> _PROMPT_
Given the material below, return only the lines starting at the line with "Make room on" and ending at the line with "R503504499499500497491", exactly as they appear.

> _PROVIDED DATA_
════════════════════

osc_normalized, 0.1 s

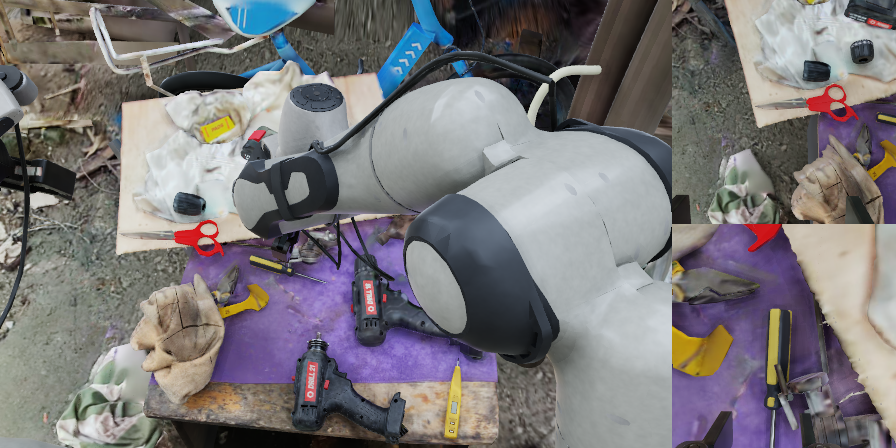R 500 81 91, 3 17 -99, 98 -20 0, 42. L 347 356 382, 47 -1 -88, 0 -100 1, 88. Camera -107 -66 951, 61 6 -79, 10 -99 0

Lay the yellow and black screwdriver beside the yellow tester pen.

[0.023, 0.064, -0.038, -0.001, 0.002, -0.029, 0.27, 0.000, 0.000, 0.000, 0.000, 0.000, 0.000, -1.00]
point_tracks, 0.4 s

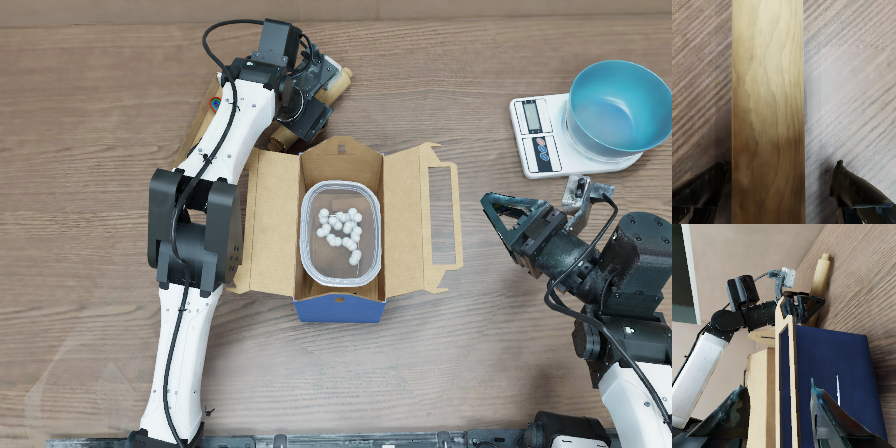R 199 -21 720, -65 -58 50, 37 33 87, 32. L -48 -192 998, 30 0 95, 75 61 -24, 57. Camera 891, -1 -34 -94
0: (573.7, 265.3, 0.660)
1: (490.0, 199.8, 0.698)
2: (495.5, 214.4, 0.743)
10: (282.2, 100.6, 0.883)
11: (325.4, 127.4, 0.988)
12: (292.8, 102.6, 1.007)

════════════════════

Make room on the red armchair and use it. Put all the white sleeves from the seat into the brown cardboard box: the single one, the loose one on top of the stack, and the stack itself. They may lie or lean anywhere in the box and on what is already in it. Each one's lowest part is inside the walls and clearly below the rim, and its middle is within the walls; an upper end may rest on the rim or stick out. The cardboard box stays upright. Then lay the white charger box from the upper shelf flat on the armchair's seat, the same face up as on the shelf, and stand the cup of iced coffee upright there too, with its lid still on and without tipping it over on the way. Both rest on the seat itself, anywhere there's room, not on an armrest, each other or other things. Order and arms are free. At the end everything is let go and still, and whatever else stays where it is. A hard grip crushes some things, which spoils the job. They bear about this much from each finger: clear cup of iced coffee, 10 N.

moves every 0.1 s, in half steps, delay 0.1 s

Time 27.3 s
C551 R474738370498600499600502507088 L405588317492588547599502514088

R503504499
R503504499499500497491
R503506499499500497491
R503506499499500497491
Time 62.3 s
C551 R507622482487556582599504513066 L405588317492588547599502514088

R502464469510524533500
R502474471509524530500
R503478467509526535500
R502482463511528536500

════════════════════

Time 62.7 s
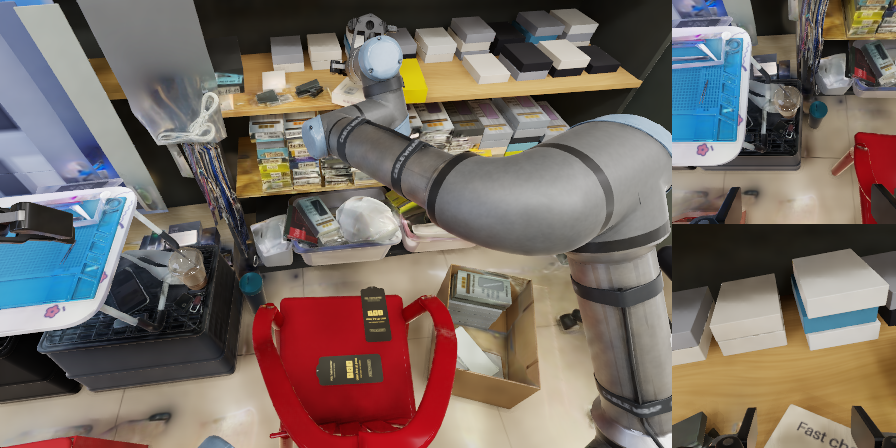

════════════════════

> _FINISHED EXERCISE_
Make room on the red armchair and use it. Put all the white sleeves from the seat into the brown cardboard box: the single one, the loose one on top of the stack, and the stack itself. They may lie or lean anywhere in the box and on what is already in it. Each one's lowest part is inside the walls and clearly below the rim, and its middle is within the walls; an upper end may rest on the rim or stick out. The cardboard box stays upright. Then lay the white charger box from the upper shelf flat on the armchair's seat, the same face up as on the shelf, and stand the cup of iced coffee upright there too, with its lid still on and without tipping it over on the way. Both rest on the seat itself, anywhere there's room, not on an armrest, each other or other things. Order and arms are free. At the end everything is let go and still, and whatever else stays where it is. A hard grip crushes some things, which spoils the job. They bear about this much from each finger: clear cup of iced coffee, 10 N.

moves every 0.1 s, in half steps, delay 0.1 s

Time 27.3 s
C551 R474738370498600499600502507088 L405588317492588547599502514088

R503504499
R503504499499500497491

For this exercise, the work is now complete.